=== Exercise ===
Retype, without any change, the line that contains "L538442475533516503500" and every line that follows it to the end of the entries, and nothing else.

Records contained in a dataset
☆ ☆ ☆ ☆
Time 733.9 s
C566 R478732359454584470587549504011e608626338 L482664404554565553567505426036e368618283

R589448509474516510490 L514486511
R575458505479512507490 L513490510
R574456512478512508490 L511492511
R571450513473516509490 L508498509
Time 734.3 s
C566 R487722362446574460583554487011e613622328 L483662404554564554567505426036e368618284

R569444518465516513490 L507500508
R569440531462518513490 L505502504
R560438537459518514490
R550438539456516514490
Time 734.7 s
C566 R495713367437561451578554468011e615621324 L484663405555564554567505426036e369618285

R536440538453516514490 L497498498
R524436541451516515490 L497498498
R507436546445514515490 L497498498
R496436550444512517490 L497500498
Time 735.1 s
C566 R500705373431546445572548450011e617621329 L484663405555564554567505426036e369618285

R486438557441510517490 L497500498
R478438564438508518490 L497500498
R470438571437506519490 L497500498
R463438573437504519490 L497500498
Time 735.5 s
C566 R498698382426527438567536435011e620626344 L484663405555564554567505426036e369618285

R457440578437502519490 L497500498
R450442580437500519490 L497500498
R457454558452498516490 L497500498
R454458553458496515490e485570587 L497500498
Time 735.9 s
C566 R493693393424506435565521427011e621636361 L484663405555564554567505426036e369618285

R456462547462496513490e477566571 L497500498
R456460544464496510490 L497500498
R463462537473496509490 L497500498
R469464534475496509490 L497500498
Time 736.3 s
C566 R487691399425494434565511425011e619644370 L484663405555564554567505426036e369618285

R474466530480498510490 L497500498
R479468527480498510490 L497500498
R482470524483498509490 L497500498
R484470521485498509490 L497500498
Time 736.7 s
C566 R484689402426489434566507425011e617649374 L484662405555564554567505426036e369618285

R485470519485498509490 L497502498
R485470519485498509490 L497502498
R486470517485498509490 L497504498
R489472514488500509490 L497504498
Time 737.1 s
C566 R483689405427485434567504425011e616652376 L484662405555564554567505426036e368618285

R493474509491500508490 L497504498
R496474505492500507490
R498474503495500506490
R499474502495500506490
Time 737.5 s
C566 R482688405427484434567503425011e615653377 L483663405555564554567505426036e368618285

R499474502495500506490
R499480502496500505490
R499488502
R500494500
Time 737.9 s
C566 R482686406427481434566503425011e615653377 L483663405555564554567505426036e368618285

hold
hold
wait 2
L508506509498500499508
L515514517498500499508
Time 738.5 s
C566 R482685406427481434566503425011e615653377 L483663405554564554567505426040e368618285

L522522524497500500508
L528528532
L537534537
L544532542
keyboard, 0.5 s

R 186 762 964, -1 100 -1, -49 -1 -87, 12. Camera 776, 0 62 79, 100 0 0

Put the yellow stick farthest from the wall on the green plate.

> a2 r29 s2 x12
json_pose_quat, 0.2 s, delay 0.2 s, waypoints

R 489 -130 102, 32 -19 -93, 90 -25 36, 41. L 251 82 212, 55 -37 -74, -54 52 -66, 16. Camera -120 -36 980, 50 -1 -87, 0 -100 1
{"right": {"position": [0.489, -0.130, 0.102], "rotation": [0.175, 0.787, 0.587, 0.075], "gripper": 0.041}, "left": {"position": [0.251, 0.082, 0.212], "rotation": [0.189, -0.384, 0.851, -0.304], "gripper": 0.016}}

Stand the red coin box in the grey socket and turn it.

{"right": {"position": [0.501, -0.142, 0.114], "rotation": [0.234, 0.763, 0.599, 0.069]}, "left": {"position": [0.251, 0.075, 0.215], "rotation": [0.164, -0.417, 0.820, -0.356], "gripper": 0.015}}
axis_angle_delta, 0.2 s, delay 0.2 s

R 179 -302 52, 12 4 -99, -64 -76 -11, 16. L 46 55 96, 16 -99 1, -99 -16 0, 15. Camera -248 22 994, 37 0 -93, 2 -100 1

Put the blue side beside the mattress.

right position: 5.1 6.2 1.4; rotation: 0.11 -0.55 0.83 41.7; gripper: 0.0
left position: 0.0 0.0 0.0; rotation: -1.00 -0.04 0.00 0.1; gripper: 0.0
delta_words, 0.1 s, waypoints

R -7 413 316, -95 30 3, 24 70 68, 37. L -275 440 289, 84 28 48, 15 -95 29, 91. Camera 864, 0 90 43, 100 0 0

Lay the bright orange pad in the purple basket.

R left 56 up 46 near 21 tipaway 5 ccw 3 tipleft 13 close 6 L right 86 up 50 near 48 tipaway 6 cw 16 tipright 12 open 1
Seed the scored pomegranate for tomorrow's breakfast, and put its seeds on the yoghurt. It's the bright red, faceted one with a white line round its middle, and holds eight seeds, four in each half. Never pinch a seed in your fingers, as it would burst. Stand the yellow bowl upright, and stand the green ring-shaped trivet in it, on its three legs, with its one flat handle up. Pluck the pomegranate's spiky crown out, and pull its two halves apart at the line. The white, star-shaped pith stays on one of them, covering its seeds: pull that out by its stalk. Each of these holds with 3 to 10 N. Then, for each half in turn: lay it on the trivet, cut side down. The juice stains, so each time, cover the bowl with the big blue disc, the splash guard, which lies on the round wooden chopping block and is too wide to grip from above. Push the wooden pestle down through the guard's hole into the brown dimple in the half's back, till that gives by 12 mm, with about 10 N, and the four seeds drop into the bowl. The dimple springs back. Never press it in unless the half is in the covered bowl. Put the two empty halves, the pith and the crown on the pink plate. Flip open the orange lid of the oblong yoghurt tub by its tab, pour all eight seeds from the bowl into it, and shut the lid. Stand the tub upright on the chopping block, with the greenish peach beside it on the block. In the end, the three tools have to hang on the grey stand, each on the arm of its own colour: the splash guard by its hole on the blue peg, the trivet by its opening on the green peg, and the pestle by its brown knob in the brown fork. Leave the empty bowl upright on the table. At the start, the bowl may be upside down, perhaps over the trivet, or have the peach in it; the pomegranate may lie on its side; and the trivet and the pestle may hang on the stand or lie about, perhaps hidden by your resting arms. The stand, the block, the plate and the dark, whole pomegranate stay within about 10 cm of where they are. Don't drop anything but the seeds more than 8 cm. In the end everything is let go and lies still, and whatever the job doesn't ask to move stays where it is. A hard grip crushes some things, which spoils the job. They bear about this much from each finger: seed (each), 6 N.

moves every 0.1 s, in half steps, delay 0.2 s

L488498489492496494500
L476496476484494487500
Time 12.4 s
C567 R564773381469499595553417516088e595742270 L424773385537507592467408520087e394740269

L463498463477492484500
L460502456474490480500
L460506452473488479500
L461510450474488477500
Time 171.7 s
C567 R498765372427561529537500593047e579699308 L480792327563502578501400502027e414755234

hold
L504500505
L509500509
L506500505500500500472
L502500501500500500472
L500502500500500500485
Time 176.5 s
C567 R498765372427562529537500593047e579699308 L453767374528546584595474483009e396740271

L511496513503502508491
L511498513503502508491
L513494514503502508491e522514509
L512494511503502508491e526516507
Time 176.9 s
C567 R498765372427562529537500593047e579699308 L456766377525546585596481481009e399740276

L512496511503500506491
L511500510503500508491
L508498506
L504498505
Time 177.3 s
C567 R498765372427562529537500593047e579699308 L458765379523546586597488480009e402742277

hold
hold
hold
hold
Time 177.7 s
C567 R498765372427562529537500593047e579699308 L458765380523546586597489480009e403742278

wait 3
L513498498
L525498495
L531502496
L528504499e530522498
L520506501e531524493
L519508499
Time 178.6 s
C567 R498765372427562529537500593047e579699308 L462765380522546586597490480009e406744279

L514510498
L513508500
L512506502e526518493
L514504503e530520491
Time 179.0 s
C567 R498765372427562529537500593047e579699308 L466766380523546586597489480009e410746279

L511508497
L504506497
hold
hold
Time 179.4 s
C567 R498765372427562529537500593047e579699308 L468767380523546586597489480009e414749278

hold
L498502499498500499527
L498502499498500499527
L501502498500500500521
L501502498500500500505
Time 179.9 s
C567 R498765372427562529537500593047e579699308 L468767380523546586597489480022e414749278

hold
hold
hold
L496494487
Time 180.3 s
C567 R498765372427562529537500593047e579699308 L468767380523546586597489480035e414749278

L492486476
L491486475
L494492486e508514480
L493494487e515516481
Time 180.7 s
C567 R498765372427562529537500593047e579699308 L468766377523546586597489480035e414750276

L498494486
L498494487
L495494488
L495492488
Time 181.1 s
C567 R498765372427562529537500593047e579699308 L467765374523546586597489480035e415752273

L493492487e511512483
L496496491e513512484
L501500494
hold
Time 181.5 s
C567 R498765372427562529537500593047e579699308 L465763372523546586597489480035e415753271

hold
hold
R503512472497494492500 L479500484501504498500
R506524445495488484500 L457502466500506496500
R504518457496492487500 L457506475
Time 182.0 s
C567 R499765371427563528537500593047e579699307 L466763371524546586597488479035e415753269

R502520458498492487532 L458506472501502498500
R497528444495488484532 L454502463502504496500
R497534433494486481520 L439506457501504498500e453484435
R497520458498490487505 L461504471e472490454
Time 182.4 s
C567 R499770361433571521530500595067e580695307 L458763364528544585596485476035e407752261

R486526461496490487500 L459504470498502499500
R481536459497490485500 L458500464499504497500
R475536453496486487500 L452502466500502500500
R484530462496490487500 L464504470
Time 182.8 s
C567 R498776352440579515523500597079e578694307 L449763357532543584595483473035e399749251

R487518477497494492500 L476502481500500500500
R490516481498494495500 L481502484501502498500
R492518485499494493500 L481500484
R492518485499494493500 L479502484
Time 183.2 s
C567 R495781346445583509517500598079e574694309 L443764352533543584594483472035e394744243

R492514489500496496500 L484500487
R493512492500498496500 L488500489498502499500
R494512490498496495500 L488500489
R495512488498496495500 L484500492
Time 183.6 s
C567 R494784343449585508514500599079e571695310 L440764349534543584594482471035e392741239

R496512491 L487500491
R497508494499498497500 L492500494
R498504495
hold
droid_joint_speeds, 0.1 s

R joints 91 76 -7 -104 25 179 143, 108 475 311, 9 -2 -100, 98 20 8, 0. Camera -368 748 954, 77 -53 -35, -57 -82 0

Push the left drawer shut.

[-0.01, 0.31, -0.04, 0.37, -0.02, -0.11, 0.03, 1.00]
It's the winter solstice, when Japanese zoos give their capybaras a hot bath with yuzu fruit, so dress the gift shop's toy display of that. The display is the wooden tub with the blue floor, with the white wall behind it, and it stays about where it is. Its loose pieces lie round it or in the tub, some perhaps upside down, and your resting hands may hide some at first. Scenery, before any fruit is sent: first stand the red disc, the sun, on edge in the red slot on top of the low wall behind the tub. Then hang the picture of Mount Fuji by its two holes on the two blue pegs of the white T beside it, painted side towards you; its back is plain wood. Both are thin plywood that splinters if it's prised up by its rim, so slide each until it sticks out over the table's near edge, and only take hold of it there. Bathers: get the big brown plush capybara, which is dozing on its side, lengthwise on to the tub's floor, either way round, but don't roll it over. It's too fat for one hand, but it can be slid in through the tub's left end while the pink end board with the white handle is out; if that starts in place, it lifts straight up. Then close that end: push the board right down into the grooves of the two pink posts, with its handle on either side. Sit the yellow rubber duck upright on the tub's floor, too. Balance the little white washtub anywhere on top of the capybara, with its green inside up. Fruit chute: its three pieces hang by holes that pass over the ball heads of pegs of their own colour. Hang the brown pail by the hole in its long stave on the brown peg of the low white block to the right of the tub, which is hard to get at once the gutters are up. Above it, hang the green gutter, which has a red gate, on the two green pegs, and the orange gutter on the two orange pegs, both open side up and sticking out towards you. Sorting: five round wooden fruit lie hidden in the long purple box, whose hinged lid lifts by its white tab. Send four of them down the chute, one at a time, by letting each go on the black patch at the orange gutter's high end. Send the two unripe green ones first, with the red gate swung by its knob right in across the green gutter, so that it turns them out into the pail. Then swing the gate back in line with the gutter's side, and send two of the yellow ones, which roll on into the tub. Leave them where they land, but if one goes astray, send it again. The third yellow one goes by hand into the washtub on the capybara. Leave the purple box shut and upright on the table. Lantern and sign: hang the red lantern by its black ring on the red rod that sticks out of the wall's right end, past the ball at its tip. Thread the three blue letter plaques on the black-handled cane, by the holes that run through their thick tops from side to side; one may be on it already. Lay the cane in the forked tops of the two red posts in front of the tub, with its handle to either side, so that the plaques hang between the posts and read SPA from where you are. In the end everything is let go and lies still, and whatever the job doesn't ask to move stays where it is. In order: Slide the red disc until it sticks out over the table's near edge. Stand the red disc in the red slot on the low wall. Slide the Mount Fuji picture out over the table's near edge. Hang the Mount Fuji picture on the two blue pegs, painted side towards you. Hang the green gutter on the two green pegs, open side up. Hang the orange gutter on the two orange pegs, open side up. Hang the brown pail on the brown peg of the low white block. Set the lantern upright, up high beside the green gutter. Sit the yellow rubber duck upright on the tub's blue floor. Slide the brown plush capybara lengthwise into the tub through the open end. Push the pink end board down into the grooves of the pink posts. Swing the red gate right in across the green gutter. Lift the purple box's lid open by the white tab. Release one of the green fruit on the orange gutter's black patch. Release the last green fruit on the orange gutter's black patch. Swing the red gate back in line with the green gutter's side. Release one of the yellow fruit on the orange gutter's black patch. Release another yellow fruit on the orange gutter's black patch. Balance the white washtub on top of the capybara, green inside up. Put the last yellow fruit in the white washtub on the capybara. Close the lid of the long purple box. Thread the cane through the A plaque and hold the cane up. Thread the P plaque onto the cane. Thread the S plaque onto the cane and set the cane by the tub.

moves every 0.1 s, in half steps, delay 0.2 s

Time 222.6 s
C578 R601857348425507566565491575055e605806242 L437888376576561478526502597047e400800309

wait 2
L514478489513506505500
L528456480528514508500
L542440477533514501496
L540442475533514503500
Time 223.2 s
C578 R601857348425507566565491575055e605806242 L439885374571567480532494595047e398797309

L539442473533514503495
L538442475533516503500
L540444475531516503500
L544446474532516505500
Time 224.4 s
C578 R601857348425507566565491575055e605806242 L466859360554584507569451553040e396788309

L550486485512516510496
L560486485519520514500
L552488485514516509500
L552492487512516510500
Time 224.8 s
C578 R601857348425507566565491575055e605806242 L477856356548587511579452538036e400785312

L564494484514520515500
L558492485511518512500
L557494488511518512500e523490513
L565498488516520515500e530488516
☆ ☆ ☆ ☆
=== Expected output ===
L538442475533516503500
L540444475531516503500
L544446474532516505500
Time 224.4 s
C578 R601857348425507566565491575055e605806242 L466859360554584507569451553040e396788309

L550486485512516510496
L560486485519520514500
L552488485514516509500
L552492487512516510500
Time 224.8 s
C578 R601857348425507566565491575055e605806242 L477856356548587511579452538036e400785312

L564494484514520515500
L558492485511518512500
L557494488511518512500e523490513
L565498488516520515500e530488516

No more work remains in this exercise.